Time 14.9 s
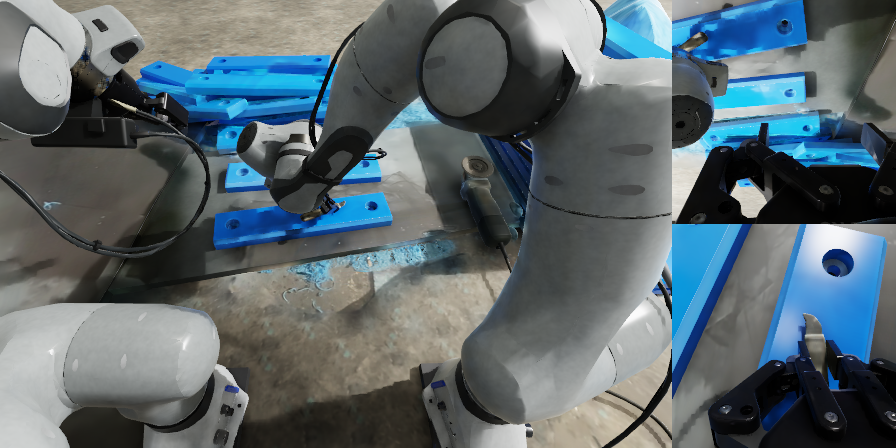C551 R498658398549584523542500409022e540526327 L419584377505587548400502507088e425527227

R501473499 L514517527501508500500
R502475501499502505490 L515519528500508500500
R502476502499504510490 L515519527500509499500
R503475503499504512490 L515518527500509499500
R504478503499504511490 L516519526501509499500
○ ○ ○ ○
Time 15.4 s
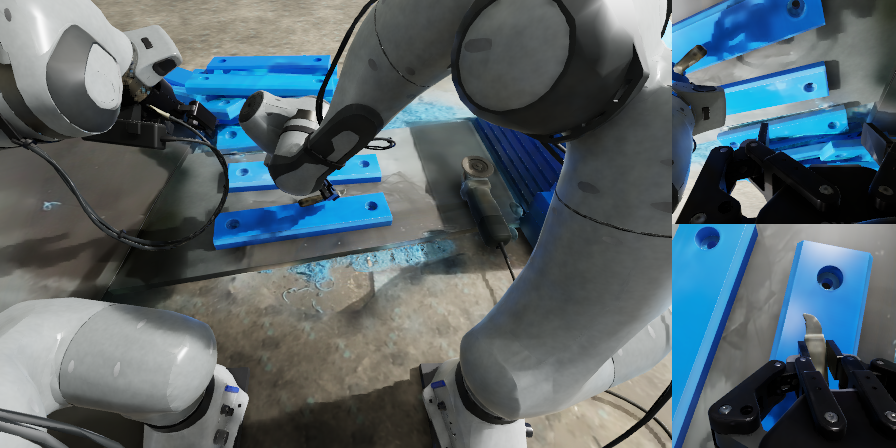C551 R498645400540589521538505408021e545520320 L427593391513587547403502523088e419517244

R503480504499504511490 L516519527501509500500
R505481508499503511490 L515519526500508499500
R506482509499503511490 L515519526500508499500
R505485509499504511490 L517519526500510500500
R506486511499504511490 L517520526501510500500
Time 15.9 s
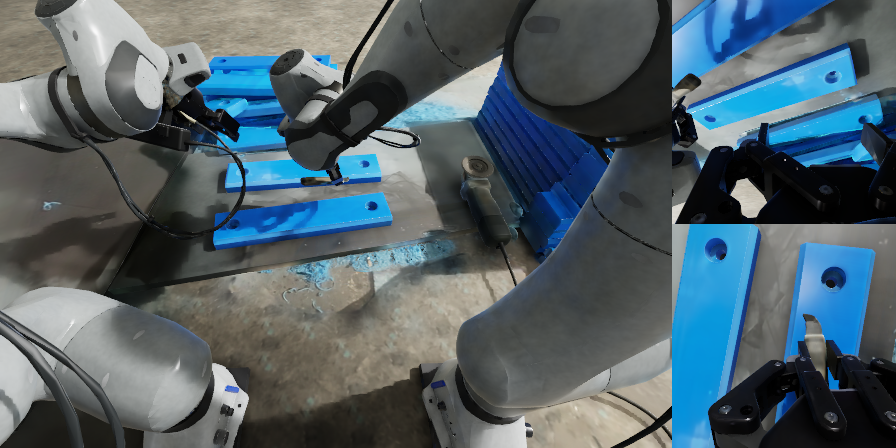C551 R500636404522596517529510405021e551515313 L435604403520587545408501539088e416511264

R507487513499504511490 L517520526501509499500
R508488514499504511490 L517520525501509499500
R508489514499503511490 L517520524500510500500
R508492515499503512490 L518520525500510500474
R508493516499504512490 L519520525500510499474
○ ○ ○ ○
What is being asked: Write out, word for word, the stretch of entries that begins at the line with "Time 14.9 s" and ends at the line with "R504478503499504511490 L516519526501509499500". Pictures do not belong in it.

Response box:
Time 14.9 s
C551 R498658398549584523542500409022e540526327 L419584377505587548400502507088e425527227

R501473499 L514517527501508500500
R502475501499502505490 L515519528500508500500
R502476502499504510490 L515519527500509499500
R503475503499504512490 L515518527500509499500
R504478503499504511490 L516519526501509499500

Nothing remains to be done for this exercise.